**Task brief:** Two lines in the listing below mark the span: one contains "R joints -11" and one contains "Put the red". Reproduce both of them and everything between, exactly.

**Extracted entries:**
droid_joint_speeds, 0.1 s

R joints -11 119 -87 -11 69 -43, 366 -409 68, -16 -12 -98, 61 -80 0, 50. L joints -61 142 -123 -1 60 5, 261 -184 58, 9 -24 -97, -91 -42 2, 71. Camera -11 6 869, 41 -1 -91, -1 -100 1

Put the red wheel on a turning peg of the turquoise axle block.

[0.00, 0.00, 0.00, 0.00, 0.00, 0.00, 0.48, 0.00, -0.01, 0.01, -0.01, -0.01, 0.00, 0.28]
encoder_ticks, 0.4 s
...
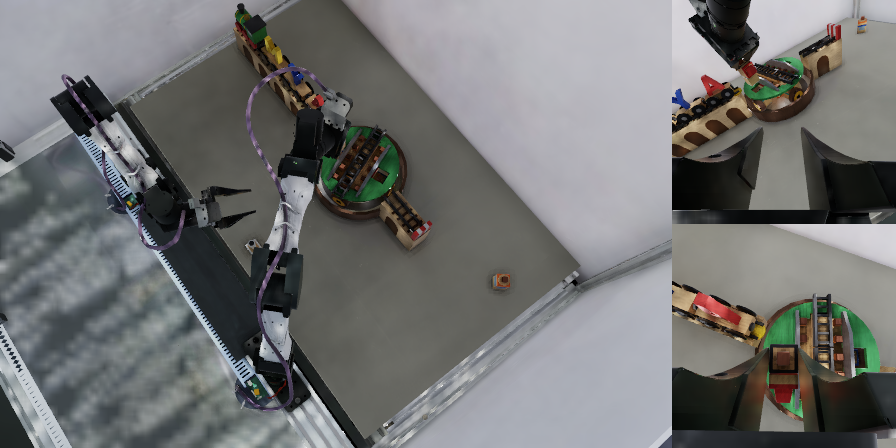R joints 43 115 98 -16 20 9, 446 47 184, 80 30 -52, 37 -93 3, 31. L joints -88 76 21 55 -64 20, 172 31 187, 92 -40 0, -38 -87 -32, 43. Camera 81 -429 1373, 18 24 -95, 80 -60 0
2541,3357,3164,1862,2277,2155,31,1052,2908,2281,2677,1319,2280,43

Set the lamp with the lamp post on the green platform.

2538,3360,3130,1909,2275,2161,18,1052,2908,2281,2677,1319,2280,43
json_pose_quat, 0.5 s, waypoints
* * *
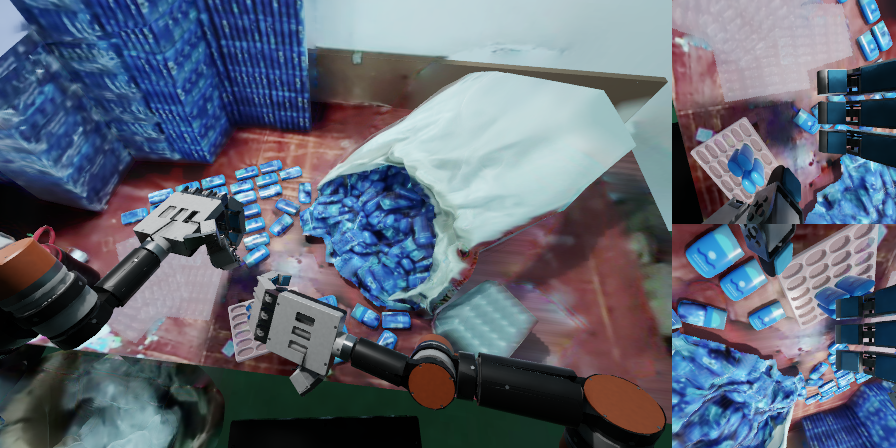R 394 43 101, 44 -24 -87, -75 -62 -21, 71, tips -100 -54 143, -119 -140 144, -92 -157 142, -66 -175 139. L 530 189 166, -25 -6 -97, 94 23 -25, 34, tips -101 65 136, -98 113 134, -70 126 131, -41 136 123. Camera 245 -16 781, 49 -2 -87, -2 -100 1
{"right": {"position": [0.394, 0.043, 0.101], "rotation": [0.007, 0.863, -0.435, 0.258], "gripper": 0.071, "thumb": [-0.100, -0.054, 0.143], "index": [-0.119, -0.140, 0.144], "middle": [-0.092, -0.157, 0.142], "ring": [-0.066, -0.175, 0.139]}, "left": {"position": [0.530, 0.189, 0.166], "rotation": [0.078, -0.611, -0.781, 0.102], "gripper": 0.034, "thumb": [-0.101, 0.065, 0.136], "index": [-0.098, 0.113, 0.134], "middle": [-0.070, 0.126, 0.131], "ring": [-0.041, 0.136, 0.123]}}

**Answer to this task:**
R joints -11 119 -87 -11 69 -43, 366 -409 68, -16 -12 -98, 61 -80 0, 50. L joints -61 142 -123 -1 60 5, 261 -184 58, 9 -24 -97, -91 -42 2, 71. Camera -11 6 869, 41 -1 -91, -1 -100 1

Put the red wheel on a turning peg of the turquoise axle block.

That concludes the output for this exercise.